[Solved] Can GLSL extensions be enabled in effects?

When trying to run my game on android, I tried to use ddx/ddy to compute the normal of 2D Perlin Noise. They calculate the gradient of a variable across a fragment. The central difference method I used on other platforms doesn’t look good because OpenGL ES 2.0 doesn’t support floating point textures. ddx and ddy translate to dFdx/dFdy and are only supported on GL ES 2.0 with the extension GL_OES_standard_derivatives. To enable an extension one has to use the GLSL preprocessor directive #extension.
Is it currently possible to use GLSL extensions in Monogame?

Wouldn’t it take less time to just try it instead of asking on the forum? At worst it will crash or not work at all.

There is no way to do this directly with MG, but you can build your effect for a GL platform and edit the built file by hand to add in the #extension directive. I think that should work.

Are you talking about XNB files or is there a way to edit the GLSL directly (If I understand the system correctly, an internal GLSL shader is generated from the fx file?). The shader in the XNB file is encoded, it did not work to add something there.
@darkhog Of course I tried to add it into the .fx file before, that doesn’t work.

Oh, this doesn’t work with the Pipeline Tool, I thought it did! You need to use 2MGFX.

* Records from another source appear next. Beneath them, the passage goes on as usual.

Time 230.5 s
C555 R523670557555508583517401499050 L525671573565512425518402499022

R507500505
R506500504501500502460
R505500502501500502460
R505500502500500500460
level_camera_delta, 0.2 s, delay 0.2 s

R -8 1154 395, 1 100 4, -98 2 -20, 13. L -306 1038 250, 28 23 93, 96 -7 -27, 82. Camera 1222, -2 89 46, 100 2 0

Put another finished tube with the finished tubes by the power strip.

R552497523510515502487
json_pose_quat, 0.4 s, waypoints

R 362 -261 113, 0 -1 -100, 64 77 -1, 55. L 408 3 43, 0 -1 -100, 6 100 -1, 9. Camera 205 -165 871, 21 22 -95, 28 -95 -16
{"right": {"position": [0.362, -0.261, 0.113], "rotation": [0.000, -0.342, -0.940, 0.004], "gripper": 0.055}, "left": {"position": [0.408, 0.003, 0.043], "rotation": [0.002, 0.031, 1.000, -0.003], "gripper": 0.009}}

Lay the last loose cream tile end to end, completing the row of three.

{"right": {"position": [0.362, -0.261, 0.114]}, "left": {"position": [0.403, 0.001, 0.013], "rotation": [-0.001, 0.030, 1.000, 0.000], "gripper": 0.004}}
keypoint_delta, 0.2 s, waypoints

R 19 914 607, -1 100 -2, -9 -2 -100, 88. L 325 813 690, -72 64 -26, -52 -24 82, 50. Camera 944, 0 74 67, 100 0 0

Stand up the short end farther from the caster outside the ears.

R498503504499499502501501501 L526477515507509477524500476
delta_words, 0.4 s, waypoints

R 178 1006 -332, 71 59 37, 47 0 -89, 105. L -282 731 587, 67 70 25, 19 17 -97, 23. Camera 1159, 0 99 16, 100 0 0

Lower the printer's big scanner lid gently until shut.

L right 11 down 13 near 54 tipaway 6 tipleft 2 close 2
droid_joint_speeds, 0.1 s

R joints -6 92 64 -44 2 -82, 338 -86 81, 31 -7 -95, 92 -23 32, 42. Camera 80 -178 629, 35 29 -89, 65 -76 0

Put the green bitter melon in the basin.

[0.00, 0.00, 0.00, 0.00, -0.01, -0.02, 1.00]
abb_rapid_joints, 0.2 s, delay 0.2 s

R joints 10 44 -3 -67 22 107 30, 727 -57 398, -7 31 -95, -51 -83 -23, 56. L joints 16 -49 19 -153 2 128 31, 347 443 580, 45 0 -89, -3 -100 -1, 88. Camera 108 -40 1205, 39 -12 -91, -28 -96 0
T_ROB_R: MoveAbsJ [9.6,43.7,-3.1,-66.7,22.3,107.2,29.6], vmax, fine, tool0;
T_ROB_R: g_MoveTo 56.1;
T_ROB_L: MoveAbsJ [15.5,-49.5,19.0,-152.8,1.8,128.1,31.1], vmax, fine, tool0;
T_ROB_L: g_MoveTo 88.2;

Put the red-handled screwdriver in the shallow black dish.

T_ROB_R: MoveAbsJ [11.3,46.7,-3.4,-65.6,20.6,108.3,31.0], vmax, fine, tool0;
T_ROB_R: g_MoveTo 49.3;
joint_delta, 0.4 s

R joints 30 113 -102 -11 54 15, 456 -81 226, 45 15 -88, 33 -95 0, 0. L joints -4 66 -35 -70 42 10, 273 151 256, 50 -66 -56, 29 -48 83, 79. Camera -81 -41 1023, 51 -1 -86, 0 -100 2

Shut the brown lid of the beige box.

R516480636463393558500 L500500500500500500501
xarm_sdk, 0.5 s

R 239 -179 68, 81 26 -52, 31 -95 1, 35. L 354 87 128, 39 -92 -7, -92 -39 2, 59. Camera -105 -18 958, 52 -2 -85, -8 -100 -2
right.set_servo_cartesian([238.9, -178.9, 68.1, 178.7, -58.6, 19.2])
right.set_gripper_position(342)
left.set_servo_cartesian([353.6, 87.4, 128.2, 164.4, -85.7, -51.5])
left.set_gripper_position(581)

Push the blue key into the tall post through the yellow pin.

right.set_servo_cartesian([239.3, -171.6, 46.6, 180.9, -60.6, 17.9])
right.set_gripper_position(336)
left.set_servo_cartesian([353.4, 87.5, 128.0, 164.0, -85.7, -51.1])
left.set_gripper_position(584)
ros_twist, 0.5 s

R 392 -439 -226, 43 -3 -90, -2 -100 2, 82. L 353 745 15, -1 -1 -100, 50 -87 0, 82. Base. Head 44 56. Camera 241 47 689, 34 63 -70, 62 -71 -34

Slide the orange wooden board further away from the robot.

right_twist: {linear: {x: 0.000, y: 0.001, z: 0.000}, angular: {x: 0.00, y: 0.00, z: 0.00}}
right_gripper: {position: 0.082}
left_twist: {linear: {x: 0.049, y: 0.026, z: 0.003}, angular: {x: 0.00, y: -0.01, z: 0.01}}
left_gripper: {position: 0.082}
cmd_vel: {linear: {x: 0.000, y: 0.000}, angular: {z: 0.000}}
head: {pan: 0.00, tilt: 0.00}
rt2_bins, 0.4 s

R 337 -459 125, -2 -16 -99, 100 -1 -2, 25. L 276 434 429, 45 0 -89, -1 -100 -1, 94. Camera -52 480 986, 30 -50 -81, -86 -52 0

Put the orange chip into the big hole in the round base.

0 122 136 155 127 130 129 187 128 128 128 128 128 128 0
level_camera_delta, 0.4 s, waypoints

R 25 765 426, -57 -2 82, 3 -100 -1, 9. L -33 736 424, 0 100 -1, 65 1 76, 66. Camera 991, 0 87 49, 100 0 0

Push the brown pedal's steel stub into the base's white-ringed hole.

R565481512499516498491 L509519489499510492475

There are 2 ways to build effects for MG runtime consumption. You can use the Pipeline Tool or you can use MonoGames effect building tool 2MGFX directly. That will write out the shader + metadata without the XNB header. It will be mostly readable GLSL (but variable names get mangled, so it looks very different from your HLSL shader). You can find 2MGFX in the MonoGame installation folder (the default path on Windows is C:\Program Files (x86)\MSBuild\MonoGame\v3.0\Tools\2MGFX.exe; you can add the tools folder to your PATH to run them from cmd without specifying the full path). To build your effect with 2MGFX you can run 2MGFX <SourceFile> <OutputFile> [Options], e.g. 2MGFX effect.fx effect.ogl.mgfxo /Profile:OpenGL to build your effect.fx file into effect.ogl.mgfxo. The output file should look something like this:

MGFX ʘâóvs_uniforms_vec4@     Æ   #ifdef GL_ES
precision mediump float;
precision mediump int;
#endif

varying vec4 vFrontColor;
#define ps_v0 vFrontColor
#define ps_oC0 gl_FragColor

void main()
{
    ps_oC0 = ps_v0;
}

   É  #ifdef GL_ES
precision highp float;
precision mediump int;
#endif

uniform vec4 vs_uniforms_vec4[4];
uniform vec4 posFixup;
#define vs_c0 vs_uniforms_vec4[0]
#define vs_c1 vs_uniforms_vec4[1]
#define vs_c2 vs_uniforms_vec4[2]
#define vs_c3 vs_uniforms_vec4[3]
attribute vec4 vs_v0;
#define vs_o0 gl_Position
attribute vec4 vs_v1;
varying vec4 vFrontColor;
#define vs_o1 vFrontColor

void main()
{
    vs_o0.x = dot(vs_v0, vs_c0);
    vs_o0.y = dot(vs_v0, vs_c1);
    vs_o0.z = dot(vs_v0, vs_c2);
    vs_o0.w = dot(vs_v0, vs_c3);
    vs_o1 = vs_v1;
    gl_Position.y = gl_Position.y * posFixup.y;
    gl_Position.xy += posFixup.zw * gl_Position.ww;
    gl_Position.z = gl_Position.z * 2.0 - gl_Position.w;
}

  vs_v0    vs_v1   WorldViewProjection                                                                    BasicColorDrawing P0     

You should be able to add an #extension directive in there. Good luck! :slight_smile:

Yes, the HLSL shaders are built into HLSL bytecode, which gets translated to GLSL.

Well that worked, but I had to change the shader length with a hex editor. To do it properly I think I you would have to modify the MGFX preprocessor. Anyways the gradients also have a far too low precision on android to be usable for me.